Sur Luc 10, 38-42
Vie contemplative et vie active
Saint Bruno de Segni
Commentaire sur l’évangile de Luc 1, 10, PL 165, 390-391

Le Seigneur Jésus entre chaque jour dans la bourgade de l’Eglise. Il ne dédaigne pas de la visiter continuellement. Marthe l’y accueille et le fait entrer dans sa maison. Voyons donc ce que Marthe symbolise, de même que Marie. Chacune d’elle est vraiment le signe de quelque chose d’important, puisque à elle deux elles constituent toute l’Eglise. Marthe symbolise la vie active, Marie la vie contemplative. Voilà pourquoi, d’après ce que dit l’Ecriture, c’est Marthe, et non Marie, qui reçut le Christ dans sa maison.
Marie, en effet, n’a pas de maison, car la vie contemplative entraîne le renoncement à tous les biens de ce monde. Le contemplatif ne demande rien d‘autre que de s’asseoir aux pieds du Seigneur, de consacrer tout son temps à lire les Livres Saints, à prier et à contempler Dieu. Il lui suffit encore d’écouter sans cesse la parole de Dieu, d’alimenter son âme plutôt que son corps. Telle a été la vie des prophètes, des Apôtres et de beaucoup d’autres ; ils ont tout abandonné, ils ont fui le monde, et se sont attachés à Dieu.

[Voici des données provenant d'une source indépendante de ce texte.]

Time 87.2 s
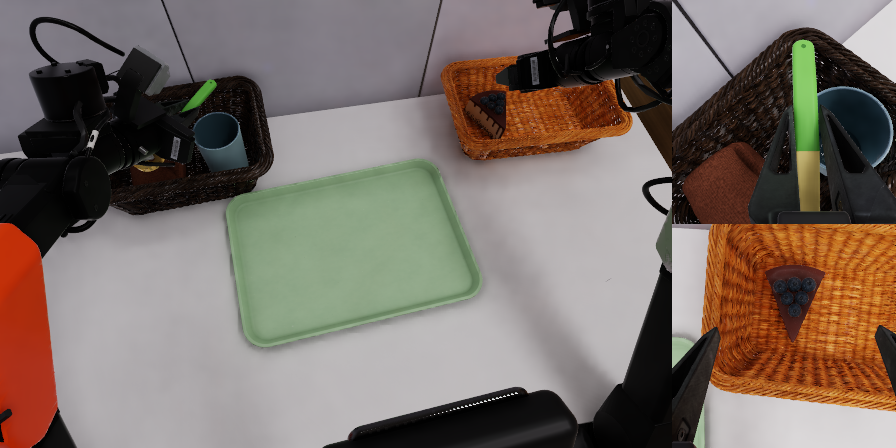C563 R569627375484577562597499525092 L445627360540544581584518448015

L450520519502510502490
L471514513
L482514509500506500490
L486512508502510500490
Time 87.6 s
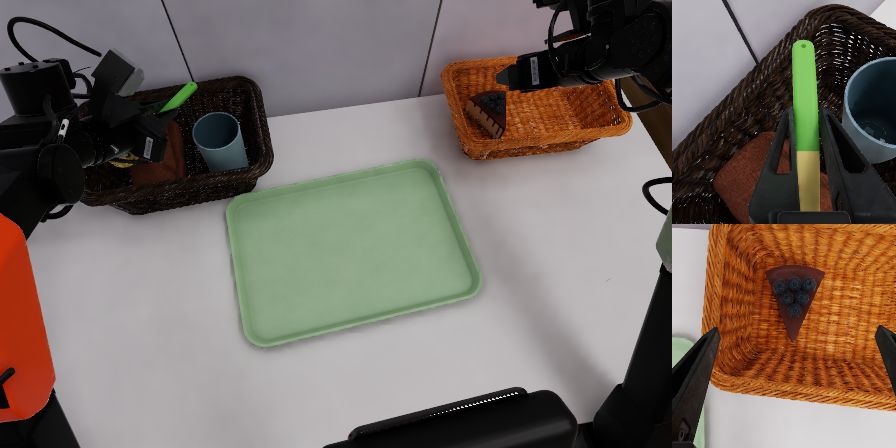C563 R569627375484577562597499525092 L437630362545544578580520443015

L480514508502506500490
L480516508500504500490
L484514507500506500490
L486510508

Quant à la vie active, les bons et les méchants peuvent la mener. On l’appelle du reste vie active parce qu’elle est faite d’activités incessantes, de fatigues et de tâches sans fin, et qu’elle ne laisse presque aucune place à un moment de tranquillité. Comme nous parlons de Marthe, sœur de Marie, nous parlons de la vie active qui se rapproche beaucoup de la vie contemplative.

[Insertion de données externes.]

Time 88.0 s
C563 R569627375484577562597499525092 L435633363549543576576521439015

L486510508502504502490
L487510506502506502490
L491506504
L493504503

Cette sorte de vie active est pure, exempte de péché, très proche de la vie contemplative. Que l’Apôtre prêche, qu’il baptise, qu’il travaille de ses mains pour vivre, qu’il parcoure les villes, qu’il se soucie de toutes les Eglises, cela ne relève-t-il pas de la vie active ? Ainsi le même évangile dit-il, en parlant de Marthe, qu’elle était accaparée par les multiples occupations du service. Du reste, nous voyons encore aujourd’hui des chefs et des ministres de l’Eglise s’affairer à courir partout, se fatiguer, se démener, se donner beaucoup de peine pour subvenir de multiples façons aux besoins de leurs frères, si bien que nous pouvons dire à juste titre qu’eux aussi sont accaparés par les multiples occupations du service.
La vie contemplative est donc meilleure que la vie active, pour la raison qu’elle est exempte de soucis et ne cessera jamais. Cependant la vie active est à ce point nécessaire que, sans elle, la vie contemplative elle-même ne peut exister ici-bas.